Full Localization of Tableau Workbooks

Tableau has a great whitepaper that explains all of the out of the box supported localization methods. But they are not exactly “seamless”; they take a lot of effort and still result in some quirks. In this post, I’ll explore how some simple modification to the Tableau XML files can provide a method to generate “fully” translated workbooks that are won’t look out of place even when using Web Edit or See Underlying Data.

To build a translatable workbook, follow these steps:

  1. Connect to your datasource. Do not rename any fields. Also do not create any calculations
  2. Publish the datasource to Tableau Server.
  3. Save the datasource as a .TDS file for later, in case you need to make changes.
  4. Connect to the published datasource on Tableau Server. Close the original local connection
  5. Save the workbook as a TWB

Now you have a workbook that is fully ready to be translated. Keep reading for how to make it work.

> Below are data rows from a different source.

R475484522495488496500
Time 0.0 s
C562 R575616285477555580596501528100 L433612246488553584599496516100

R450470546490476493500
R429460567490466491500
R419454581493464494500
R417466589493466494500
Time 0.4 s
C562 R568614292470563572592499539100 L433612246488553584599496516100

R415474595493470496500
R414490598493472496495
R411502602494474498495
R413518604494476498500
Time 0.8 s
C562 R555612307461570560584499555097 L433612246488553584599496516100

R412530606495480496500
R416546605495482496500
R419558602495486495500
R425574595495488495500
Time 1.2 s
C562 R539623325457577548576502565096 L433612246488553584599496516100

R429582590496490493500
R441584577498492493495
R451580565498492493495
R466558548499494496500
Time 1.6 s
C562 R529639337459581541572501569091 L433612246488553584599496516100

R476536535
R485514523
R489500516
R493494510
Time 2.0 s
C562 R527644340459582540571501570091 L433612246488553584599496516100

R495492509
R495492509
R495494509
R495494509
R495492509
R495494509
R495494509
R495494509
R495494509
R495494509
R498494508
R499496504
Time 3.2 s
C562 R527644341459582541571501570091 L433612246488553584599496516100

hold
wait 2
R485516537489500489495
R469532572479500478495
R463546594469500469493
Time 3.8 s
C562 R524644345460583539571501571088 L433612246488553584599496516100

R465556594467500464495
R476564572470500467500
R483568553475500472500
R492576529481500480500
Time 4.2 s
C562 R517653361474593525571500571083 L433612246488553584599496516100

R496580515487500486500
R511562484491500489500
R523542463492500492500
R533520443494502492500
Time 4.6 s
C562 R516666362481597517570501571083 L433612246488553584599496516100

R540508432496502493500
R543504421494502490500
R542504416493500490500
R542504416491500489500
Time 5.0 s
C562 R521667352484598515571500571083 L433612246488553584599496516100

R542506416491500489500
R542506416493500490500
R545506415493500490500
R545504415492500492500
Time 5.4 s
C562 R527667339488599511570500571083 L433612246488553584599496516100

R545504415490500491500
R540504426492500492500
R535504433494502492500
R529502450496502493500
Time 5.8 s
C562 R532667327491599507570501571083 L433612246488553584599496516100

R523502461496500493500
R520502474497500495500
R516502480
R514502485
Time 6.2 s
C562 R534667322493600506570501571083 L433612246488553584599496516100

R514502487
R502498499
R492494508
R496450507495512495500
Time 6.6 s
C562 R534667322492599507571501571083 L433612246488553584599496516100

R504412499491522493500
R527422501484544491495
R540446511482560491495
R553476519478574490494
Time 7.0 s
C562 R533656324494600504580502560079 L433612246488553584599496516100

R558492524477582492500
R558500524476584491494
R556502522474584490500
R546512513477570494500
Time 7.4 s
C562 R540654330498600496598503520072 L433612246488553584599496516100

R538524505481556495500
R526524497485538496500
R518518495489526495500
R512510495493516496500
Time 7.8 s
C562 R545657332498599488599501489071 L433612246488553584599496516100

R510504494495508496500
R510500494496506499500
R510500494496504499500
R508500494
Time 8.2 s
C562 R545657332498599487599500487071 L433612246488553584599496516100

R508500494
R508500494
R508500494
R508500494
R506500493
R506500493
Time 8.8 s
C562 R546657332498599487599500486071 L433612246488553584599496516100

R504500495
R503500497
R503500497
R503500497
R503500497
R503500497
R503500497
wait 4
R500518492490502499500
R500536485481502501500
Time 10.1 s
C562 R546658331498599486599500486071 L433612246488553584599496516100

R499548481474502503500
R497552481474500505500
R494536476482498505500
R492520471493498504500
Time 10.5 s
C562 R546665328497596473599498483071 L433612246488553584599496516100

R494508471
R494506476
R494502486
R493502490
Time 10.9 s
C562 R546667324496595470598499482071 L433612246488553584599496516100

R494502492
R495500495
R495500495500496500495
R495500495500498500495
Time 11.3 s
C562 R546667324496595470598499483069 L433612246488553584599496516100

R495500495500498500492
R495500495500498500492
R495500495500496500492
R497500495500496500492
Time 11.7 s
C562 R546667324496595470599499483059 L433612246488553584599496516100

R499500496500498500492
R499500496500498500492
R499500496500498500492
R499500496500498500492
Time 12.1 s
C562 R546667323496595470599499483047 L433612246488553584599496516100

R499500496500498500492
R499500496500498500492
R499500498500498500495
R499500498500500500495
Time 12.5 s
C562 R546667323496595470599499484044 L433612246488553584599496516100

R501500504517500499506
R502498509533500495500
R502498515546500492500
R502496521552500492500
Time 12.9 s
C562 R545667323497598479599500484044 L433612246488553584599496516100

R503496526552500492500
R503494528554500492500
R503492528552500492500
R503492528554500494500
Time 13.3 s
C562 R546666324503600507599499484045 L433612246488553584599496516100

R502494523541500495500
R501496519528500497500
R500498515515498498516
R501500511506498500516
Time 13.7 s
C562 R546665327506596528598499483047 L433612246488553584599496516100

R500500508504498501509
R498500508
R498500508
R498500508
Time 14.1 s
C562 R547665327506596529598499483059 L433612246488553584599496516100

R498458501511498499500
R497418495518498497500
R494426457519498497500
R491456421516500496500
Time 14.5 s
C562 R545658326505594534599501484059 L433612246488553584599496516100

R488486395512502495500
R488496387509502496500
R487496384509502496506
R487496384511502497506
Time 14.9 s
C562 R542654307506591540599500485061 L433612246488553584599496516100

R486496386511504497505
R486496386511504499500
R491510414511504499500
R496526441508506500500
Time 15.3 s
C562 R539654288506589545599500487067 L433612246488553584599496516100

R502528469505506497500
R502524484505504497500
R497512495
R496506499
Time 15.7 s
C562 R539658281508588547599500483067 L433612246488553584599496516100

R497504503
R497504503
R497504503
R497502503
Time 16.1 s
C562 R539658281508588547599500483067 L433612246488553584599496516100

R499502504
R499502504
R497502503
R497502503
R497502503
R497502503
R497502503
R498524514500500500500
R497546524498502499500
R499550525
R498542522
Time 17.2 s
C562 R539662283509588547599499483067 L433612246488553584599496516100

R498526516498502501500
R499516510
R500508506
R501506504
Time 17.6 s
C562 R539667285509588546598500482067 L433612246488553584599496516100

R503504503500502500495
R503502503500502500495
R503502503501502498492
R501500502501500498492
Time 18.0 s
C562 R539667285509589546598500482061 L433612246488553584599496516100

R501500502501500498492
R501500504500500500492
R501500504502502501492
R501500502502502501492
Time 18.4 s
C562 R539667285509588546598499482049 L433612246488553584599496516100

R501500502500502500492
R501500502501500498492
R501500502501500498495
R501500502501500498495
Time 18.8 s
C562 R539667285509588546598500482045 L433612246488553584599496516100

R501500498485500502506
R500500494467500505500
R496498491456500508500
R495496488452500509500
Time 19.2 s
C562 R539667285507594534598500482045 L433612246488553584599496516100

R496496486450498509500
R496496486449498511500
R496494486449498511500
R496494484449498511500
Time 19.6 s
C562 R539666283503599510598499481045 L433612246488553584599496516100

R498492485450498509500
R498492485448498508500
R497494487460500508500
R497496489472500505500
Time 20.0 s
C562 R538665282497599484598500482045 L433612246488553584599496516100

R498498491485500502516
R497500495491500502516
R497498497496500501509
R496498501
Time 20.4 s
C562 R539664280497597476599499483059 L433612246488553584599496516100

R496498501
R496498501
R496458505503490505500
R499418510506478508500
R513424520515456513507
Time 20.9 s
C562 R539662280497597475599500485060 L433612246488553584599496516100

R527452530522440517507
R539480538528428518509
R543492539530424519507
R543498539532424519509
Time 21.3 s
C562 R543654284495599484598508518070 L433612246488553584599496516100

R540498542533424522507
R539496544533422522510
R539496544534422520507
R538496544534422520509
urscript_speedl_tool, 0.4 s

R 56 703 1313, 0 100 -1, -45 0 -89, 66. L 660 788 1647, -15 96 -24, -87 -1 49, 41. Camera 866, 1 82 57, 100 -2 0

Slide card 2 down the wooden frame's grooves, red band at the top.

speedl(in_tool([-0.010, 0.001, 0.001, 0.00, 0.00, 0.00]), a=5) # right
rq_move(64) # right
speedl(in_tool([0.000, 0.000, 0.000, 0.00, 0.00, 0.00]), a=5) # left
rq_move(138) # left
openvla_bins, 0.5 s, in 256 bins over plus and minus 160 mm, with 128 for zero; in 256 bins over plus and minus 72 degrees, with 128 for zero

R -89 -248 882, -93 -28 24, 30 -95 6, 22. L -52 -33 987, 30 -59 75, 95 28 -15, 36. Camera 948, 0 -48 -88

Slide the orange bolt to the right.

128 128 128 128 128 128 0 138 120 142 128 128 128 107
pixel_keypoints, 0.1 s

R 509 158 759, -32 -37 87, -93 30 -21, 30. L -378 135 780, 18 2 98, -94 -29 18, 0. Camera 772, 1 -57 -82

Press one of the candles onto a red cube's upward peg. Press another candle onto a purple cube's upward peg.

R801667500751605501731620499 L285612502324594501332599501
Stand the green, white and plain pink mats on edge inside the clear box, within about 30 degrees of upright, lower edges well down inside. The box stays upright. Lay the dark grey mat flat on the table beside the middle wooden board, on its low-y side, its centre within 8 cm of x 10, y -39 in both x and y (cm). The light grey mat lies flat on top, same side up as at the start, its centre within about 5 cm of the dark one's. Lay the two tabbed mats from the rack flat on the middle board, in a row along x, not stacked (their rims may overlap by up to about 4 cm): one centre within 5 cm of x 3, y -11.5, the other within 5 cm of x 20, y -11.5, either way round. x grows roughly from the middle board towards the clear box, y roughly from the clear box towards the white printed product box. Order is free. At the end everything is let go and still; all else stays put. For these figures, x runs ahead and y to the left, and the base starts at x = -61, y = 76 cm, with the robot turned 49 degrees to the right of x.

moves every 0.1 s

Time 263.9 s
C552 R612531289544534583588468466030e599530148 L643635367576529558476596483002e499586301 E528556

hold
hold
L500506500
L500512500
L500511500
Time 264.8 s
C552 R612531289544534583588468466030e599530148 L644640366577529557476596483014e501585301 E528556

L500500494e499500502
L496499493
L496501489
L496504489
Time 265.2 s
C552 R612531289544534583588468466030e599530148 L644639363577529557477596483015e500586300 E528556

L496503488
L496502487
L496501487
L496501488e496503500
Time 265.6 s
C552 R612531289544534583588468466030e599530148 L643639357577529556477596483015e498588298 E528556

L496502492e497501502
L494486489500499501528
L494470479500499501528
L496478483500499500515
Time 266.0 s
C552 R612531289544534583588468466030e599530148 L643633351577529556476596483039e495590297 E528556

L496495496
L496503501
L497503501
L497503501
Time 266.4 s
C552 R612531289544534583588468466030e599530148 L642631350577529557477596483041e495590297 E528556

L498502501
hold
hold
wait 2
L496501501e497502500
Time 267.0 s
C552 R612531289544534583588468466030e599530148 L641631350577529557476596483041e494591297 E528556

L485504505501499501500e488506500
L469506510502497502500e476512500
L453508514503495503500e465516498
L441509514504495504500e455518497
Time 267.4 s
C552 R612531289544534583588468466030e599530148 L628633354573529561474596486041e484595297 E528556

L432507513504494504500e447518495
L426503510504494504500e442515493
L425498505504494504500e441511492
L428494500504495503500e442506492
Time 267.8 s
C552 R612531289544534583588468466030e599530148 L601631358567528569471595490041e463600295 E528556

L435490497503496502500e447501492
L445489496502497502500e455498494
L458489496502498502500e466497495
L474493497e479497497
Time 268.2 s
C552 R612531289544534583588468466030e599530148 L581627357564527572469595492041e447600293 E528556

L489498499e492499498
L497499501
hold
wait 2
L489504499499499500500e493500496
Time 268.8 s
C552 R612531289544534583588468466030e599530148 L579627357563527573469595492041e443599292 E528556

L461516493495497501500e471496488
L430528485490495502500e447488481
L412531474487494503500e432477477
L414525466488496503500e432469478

If you are one of the 10’s of regular readers here, you’ll know that TWB files are just XML encoded in UTF-8. We can open them up in a regular text editor and make changes to see what happens.

If you set the locale in Tableau Desktop, this actually introduces a locale parameter to the main workbook tag. You can modify theis programmatically when publishing out localized copies.

<workbook locale='en_GB' source-platform='win' version='9.1' xmlns:user='http://www.tableausoftware.com/xml/user'>

Data Source Captions

Workbooks have a set of datasources tags, within which each datasource is defined. All of the visible attributes that you can change about a Dimension or Measure within a datasource are defined in a set of column tags.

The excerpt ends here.